A second long-running business in Birmingham’s Brindleyplace has been refused a lease renewal amid claims the landlord could damage the long-term success of the district.

Spiritual health shop Zen is the latest tenant to be turned down by the British Airways Pension Fund after hair salon Umberto Giannini was told it too would have to leave.

Sisters Kate and Megan Chandler run the business which their mother Sylvia Chandler set up 15 years ago after they said she was persuaded to move there by the landlord’s managing agent, GVA Grimley.

Despite having more than 2,000 regular customers and passing trade of about 100 a day, a bid to remain another ten years was denied and the company has until August left at The Water’s Edge unit.

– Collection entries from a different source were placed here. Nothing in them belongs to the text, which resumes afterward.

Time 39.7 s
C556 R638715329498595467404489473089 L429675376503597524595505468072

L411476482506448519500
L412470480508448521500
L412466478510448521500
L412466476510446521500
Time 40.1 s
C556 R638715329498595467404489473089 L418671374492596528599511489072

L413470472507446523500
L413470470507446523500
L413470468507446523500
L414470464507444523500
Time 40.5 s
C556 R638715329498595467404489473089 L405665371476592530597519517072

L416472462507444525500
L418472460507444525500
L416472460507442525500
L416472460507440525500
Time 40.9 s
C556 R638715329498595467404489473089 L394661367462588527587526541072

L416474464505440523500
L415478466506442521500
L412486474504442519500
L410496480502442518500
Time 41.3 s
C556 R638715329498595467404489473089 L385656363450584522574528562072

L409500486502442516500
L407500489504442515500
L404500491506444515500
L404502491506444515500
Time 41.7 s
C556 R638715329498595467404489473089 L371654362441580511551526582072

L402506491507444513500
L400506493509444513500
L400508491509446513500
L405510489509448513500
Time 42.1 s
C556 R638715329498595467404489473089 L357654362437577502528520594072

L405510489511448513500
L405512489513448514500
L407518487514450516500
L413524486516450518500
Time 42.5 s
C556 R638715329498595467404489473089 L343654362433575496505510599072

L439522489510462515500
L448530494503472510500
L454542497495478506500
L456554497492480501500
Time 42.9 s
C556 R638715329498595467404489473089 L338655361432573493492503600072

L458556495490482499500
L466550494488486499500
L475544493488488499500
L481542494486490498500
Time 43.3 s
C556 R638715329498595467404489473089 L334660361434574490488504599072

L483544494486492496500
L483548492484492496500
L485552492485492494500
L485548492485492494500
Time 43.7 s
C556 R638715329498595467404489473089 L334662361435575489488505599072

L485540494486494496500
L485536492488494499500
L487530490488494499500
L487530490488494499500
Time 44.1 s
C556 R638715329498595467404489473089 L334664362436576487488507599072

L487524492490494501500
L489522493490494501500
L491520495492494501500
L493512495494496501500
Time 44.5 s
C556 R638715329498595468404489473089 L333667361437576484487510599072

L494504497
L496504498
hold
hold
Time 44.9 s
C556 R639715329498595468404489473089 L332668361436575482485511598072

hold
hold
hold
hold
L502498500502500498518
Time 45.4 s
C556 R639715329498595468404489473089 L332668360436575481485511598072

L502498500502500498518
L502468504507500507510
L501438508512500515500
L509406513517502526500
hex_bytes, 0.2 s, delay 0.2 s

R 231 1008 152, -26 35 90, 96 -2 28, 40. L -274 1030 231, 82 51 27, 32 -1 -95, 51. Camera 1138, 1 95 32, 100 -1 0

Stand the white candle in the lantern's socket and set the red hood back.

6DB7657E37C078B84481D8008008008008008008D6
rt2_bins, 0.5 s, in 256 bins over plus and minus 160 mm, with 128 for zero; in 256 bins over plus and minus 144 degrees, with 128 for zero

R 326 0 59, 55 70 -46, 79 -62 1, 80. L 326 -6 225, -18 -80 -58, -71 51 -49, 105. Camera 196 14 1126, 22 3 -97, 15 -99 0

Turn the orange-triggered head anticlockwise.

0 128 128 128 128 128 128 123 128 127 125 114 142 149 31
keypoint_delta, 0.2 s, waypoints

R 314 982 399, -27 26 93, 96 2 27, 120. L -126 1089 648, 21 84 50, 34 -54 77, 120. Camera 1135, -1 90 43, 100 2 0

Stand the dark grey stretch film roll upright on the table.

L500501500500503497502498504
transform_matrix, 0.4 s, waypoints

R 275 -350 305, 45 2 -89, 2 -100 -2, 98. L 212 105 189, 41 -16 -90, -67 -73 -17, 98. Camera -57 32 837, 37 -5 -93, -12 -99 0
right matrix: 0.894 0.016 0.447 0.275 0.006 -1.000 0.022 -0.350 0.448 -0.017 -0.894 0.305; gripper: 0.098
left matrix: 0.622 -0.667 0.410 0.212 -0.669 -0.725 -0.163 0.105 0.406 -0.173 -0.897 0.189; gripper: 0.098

They claimed they were the last to know and even a local window cleaner was aware plans were afoot to “kick all the smaller people out”. The pair, who are from Moseley, said they have been told the spot will be used for a restaurant.

Kate said: “One of the excuses we were given for the decision was because the retail sector is so low but we’re thriving – last year was one of our best years.

“It’s taken us a long time to build the business up to what it is. GVA Grimley said it is looking to secure Brindleyplace for the next 15 years but we said we have not suffered, partly because we’ve been here so long. It’s all to do with money and the fact it can get more with a restaurant licence here.”

The 28-year-old said the business, which stays open until 10.30pm, is more than just a shop as it runs courses on subjects including crystal healing and astrology almost nightly, which attract up to 40 people.

She accused site bosses of contradicting themselves after Brindleyplace emailed out a statement following the decision to close Umberto Giannini.

“It was saying a mutually agreeable decision had been reached and that Brindleyplace would continue to promote its diversity. This just seems ridiculous,” she said.

“We bring a total mix of people into Brindleyplace and we wanted to stay.”

Megan, aged 22, said: “In a time of a recession we’ve done better in the last two years than ever. We’re something different.

“Birmingham really does lack a unique shopping experience.”

The business will move to its other branch in Moseley, which has been open ten years.

Birminghampost.net blogger Professor David Bailey, of Coventry University Business School, said the recession had highlighted the importance of diversity and warned against relying on restaurants and bars for trade.

“Certainly it would be a shame if we went backwards at Brindleyplace,” he said. “I can see from the landlord’s point of view they’re trying to maximise rents. It may well be they can get more rental yield if a big restaurant occupies that space than two smaller units. But from a broader point of view of the sustainability of the area and the place it’s important to have a diversity of offerings.”

A spokeswoman for Pizza Express, next door to Zen, said it would not be concerned about another restaurant.

Guy Thompson, from GVA Grimley, said: “The fund does not comment on individual tenancies.”